Muayita, Prens Bin Selman’ın Amman ziyaretinde İran’ın Arap bölgesine müdahaleleri ve buna karşı koyma yollarının da ele alınmasının kaçınılmazlığını savundu.
“İran’ın ajandası, ele alınacak temel konulardan olacak”
Ürdün Parlamentosu Dış İşleri Komitesi Başkanı Haldun Hayna da Prens Bin Selman’ın, iki ülke arasındaki tarihi ilişkiler doğrultusunda bölgesel ve uluslararası öne çıkan gelişmeleri ele almak üzere Amman’ı ziyaret ettiğini ifade etti.
Ele alınacak bölgesel konuların başında Filistin meselesinin gelmesini öngördüğünü aktaran Hayna, “Bin Selman ile Kral Abdullah, Arap ülkelerini ilgilendiren konuları mutlaka masaya yatıracaktır. Ürdün’ün doğudan komşusu Irak ve kuzeyden komşusu Suriye’de yaşananlar da ele alınacaktır.” diye konuştu.
Yemen’deki gelişmeler ve İran destekli Husi milislerin Suudi Arabistan’ın istikrarına karşı oluşturduğu tehdidin de ele alınabileceğini belirten Hayna, “İran’ın ajandası ve bölge ülkelerine müdahaleleri, ele alınacak temel konulardan olacak.” dedi.
Hayna, Ürdün Kralı Abdullah’ın defalarca “Suudi Arabistan’ın güvenliği Ürdün’ün güvenliğidir.” sözleriyle tehdit ve zorluklara karşı Suudi Arabistan’ın yanında olduklarının altını çizdiğini aktardı.
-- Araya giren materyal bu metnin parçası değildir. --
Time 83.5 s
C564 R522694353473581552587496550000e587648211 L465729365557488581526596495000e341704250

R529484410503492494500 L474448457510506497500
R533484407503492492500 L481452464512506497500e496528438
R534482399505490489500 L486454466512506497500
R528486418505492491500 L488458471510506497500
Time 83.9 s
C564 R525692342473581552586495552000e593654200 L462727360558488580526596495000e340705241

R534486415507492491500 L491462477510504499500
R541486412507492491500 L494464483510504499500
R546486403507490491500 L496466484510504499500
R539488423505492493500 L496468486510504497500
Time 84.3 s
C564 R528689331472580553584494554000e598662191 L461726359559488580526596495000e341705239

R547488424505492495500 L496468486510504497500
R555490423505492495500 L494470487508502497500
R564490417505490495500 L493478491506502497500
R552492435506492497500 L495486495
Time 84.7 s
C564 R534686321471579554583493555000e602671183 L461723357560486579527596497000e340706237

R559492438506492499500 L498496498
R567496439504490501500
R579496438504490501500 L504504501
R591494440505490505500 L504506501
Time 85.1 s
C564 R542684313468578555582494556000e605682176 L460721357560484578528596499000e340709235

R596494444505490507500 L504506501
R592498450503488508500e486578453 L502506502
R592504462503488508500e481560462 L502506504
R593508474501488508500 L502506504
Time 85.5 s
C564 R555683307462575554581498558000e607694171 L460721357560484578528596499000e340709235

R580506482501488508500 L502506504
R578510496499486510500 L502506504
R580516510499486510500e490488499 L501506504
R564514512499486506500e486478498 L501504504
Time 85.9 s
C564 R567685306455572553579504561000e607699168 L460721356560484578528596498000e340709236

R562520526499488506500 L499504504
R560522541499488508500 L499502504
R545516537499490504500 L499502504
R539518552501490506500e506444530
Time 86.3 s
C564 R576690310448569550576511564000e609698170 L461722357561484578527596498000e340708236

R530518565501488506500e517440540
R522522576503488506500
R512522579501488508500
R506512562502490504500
Bin Selman’ın Amman ziyaretinde özellikle Biden ziyareti öncesinde Suudi Arabistan-Ürdün arasındaki koordinasyonun masaya yatırılacağını söyleyen Hayna, “Amman’daki temaslarında gıda güvenliği ve ürün tedarikinin yanı sıra Ukrayna-Rusya krizi sebebiyle oluşan küresel enerji krizi gölgesinde yenilenebilir enerji projeleri de ele alınacaktır.” diye konuştu.
Ziyaret, ikili ilişkilerdeki yanlış anlaşılmaları gidermeyi hedefliyor
Ürdün Haşimiye Üniversitesi Siyaset Bilimi Profesörü Cemal eş-Şelbi, Prens Bin Selman’ın Amman’a yapacağı ziyaretin birden çok hedefi olduğunu söyledi.
Ziyaretin ana hedeflerinden birinin, eski ABD Başkanı Donald Trump dönemindeki “Yüzyılın Anlaşması” sebebiyle oluşan iki ülke ilişkilerindeki yanlış anlaşmaları gidermek olduğunu dile getiren Şelbi, Amman yönetiminin söz konusu anlaşmayı, Ürdün’ün siyasi varlığı pahasına Filistin meselesini tasfiye etme adımı olarak gördüğüne dikkati çekti.
Dolayısıyla Bin Selman’ın Amman’a yapacağı ziyarette, Ürdün’ün Kudüs’teki Müslümanlara ve Hristiyanlara ait kutsallara vesayetiyle ilgili açıklık getirileceğini dile getiren Şelbi, aynı zamanda Filistin meselesine köklü, kapsamlı, adil çözüm arayışlarının da ele alınacağını kaydetti.
Ziyaretin ikinci hedefinin birincisine bağlı olacağına işaret eden Şelbi, Bin Selman ile Kral Abdullah’ın birinci hedefte mutabık kalmaları halinde tüm alanlarda koordineli bir ortaklık dönemine geçilebileceğini söyledi.
Ürdünlü akademisyen, ziyaretin son hedefine ilişkin Prens Bin Selman’ın, hem ekonomik hem askeri hem de diplomatik olarak Orta Doğu’nun önde gelen güçlü ülkelerden biri olan Suudi Arabistan’ın başına bir an önce gelme rağbetini gösterdiğini söyledi.
Bu sebeple dünya ülkelerinin artık küresel konularda Bin Selman’ın görüşüne başvurduğunu görebildiklerini dile getiren Şelbi, Ukrayna-Rusya krizinin yanı sıra enerji ve diğer krizlerde bunu görebildiklerini ifade etti.
Akademisyen Şelbi, sonuç itibarıyla Muhammed bin Selman’ın da yurt dışı ziyaretleriyle dış politikada yeni ufuklar açmak istediğini savundu.